作者有话要说:各位七夕快乐(我知道还没到)
今晚忙着玩游戏做任务去了,所以只有这么多了(叩首致歉)
作为补偿我乱七八糟的码了一章番外,在番外合集里综合番外·剑三·七夕
第二卷快要完结的关系,各种剧情超级纠结,所以我有一点卡文,见谅见谅!




☆、32

  夜风过月;屋子里灯火通明,有琴徵帮唐烟儿换药。尽管唐烟儿一下擂台就已经处理了伤处,但是再揭开绷带看着她肩上的伤口还是觉得触目惊心。
  
  柯烈那一爪是要怎样的力道啊……几乎把唐烟儿的右肩骨生生捏碎;吹弹可破的肌肤上一个漆黑黑的手印泛红泛紫,肿胀不堪;有琴徵之前给她放了一点血;这看上去才好了一些。
  
  敷上药,又拿了从青阳带来的秘制药丸给她;要她和药一起吞服,唐烟儿皱眉看看那暗红色的药丸,一声不吭的吞了。
  
  姜黎站在她身后紧锁着眉;也是一言不发。
  
  “虽然没有见血;但是比想象中还要严重一些,烟儿的左手也能拿剑吗?”有琴徵的未雨绸缪显然暗示了事情的糟糕程度,唐烟儿眉峰一凛:“能是能,不过我又不是天生的左撇子。”
  
  言下之意,也仅仅就是能而已,远远比不上惯用的右手。
  
  有琴徵思量一下:“那么,非到万不得已,还是不要动右手为好。我给你放了血,短时间右肩不会肿的太厉害,药里也有些会麻痹痛觉的成分,不会太影响你右手的使用,可是你须得知道,你这次是真的伤筋动骨了,若是落下了病根,就算以后整条手臂都不能用也不是不可能的。
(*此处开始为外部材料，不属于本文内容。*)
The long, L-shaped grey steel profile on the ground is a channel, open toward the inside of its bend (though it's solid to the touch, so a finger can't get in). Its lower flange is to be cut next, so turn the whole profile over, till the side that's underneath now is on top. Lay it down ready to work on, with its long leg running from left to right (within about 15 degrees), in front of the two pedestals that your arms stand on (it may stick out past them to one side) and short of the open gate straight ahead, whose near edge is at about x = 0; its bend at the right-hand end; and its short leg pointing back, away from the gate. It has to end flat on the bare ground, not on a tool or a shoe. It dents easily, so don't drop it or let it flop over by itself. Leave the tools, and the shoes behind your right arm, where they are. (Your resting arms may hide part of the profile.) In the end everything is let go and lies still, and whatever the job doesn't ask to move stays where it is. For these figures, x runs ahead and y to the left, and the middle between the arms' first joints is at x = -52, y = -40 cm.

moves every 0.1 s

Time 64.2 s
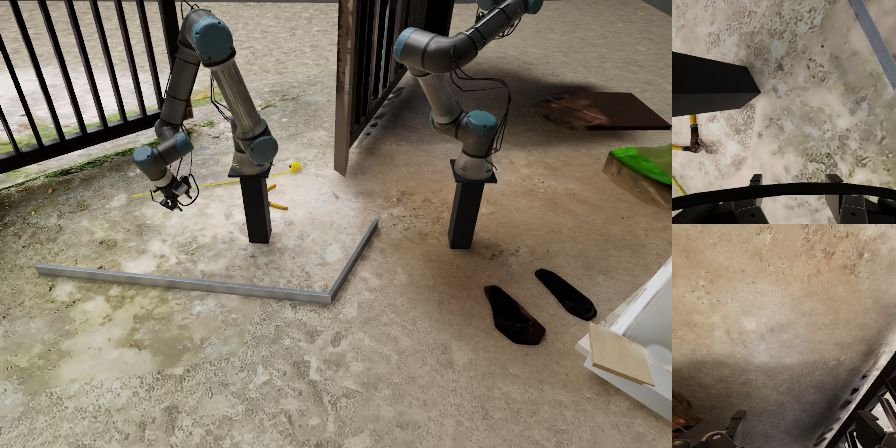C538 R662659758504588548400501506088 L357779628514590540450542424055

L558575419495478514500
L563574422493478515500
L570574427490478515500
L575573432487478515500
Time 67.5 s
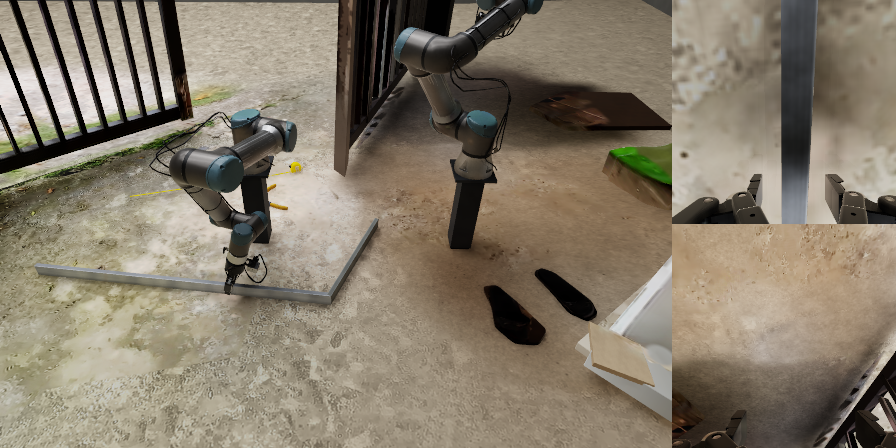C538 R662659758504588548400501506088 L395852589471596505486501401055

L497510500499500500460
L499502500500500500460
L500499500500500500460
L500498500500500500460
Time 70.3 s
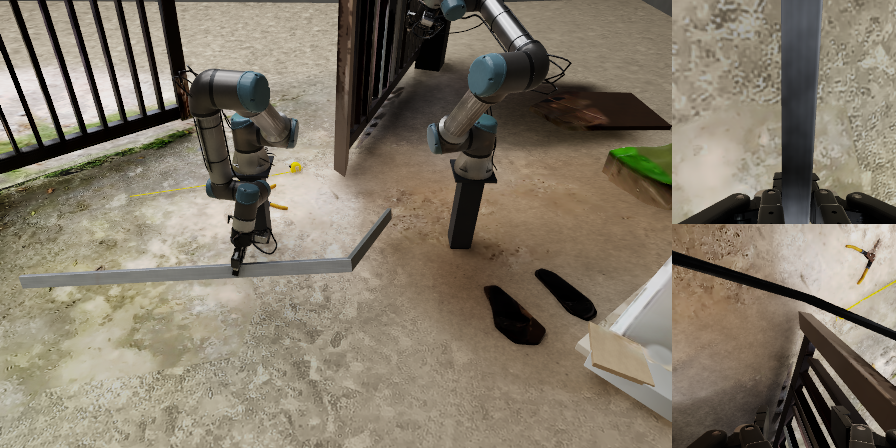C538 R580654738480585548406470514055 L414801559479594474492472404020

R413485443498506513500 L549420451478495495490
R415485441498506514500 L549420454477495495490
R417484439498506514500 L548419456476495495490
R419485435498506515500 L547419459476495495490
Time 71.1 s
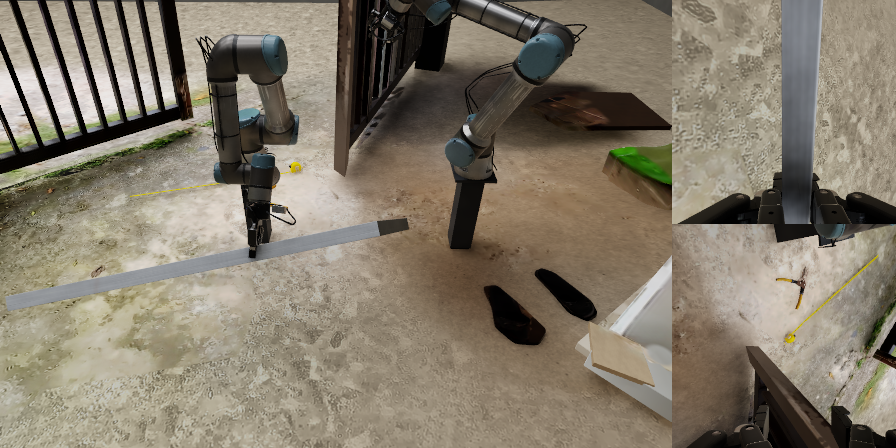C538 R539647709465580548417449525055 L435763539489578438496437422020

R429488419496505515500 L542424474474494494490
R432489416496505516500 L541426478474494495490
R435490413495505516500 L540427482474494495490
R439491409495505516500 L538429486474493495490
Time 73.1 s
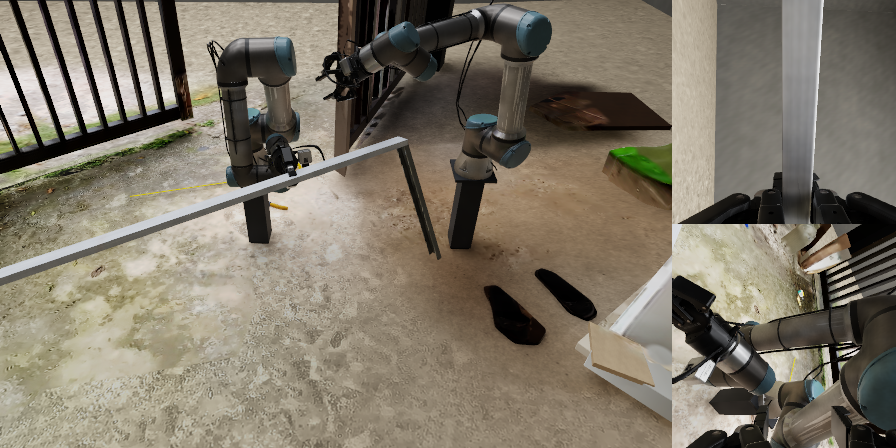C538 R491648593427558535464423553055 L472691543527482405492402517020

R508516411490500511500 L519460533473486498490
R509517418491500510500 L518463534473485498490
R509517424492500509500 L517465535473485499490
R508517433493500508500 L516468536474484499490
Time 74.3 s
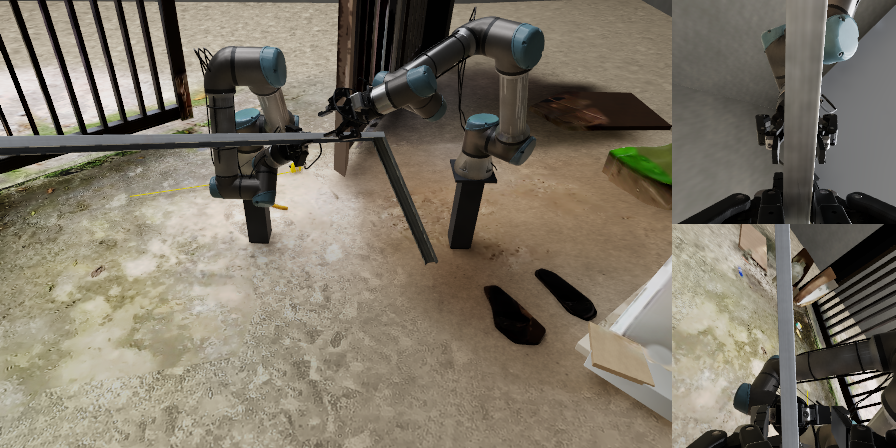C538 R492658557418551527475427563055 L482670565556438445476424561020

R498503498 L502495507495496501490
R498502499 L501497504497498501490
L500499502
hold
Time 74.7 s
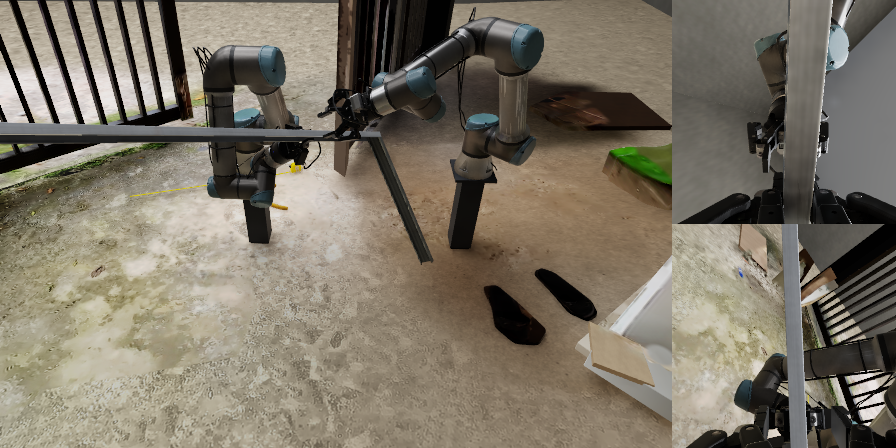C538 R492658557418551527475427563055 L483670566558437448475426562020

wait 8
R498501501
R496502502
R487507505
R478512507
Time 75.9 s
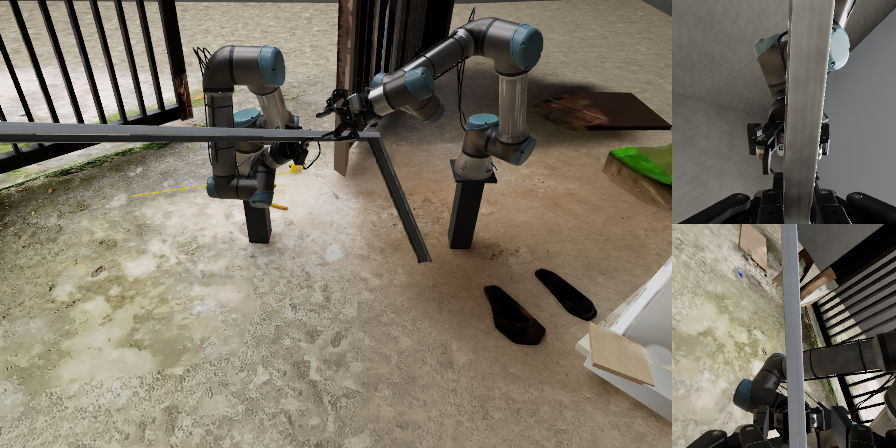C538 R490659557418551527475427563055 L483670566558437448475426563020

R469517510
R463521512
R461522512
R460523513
”
  
  她的郑重其辞只是让唐烟儿皱起眉抿紧了唇,反倒是她身后的姜黎一张脸都白了,血色褪尽:“……这么严重么?”
  
  有琴徵也显露出一些压抑着的怒气来:“那个柯烈定是非人,这力道,若是烟儿动作再慢一点,由他施力,绝对能当场捏碎肩骨。”
  
  “烈刀门怎么能让那样的人上场?”姜黎看着唐烟儿的肩膀,此刻只恨自己不能以身代之,对整个烈刀门都厌恶至极。
  
  有琴徵唇边扯了一抹嘲讽的笑意:“八成就是故意的呢?”视线挑起来看着姜黎:“我不知道竹青与那老匹夫有何交易,但是会与森罗堂扯上关系,怎么也不是好人。”